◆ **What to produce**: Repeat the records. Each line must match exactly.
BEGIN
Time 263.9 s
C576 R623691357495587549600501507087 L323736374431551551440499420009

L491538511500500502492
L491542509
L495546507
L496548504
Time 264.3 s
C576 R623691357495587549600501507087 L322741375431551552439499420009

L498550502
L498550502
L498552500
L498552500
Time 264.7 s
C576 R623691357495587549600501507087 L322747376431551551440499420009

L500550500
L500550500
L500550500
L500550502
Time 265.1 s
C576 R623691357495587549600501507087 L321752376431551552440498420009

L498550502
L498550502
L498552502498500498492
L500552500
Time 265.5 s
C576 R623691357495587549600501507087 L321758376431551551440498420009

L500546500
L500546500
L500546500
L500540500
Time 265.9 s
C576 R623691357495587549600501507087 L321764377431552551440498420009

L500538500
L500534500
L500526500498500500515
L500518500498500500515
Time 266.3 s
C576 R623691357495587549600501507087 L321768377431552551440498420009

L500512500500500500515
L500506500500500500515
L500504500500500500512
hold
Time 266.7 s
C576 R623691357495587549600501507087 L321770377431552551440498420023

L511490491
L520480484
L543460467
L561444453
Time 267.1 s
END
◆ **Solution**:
Time 263.9 s
C576 R623691357495587549600501507087 L323736374431551551440499420009

L491538511500500502492
L491542509
L495546507
L496548504
Time 264.3 s
C576 R623691357495587549600501507087 L322741375431551552439499420009

L498550502
L498550502
L498552500
L498552500
Time 264.7 s
C576 R623691357495587549600501507087 L322747376431551551440499420009

L500550500
L500550500
L500550500
L500550502
Time 265.1 s
C576 R623691357495587549600501507087 L321752376431551552440498420009

L498550502
L498550502
L498552502498500498492
L500552500
Time 265.5 s
C576 R623691357495587549600501507087 L321758376431551551440498420009

L500546500
L500546500
L500546500
L500540500
Time 265.9 s
C576 R623691357495587549600501507087 L321764377431552551440498420009

L500538500
L500534500
L500526500498500500515
L500518500498500500515
Time 266.3 s
C576 R623691357495587549600501507087 L321768377431552551440498420009

L500512500500500500515
L500506500500500500515
L500504500500500500512
hold
Time 266.7 s
C576 R623691357495587549600501507087 L321770377431552551440498420023

L511490491
L520480484
L543460467
L561444453
Time 267.1 s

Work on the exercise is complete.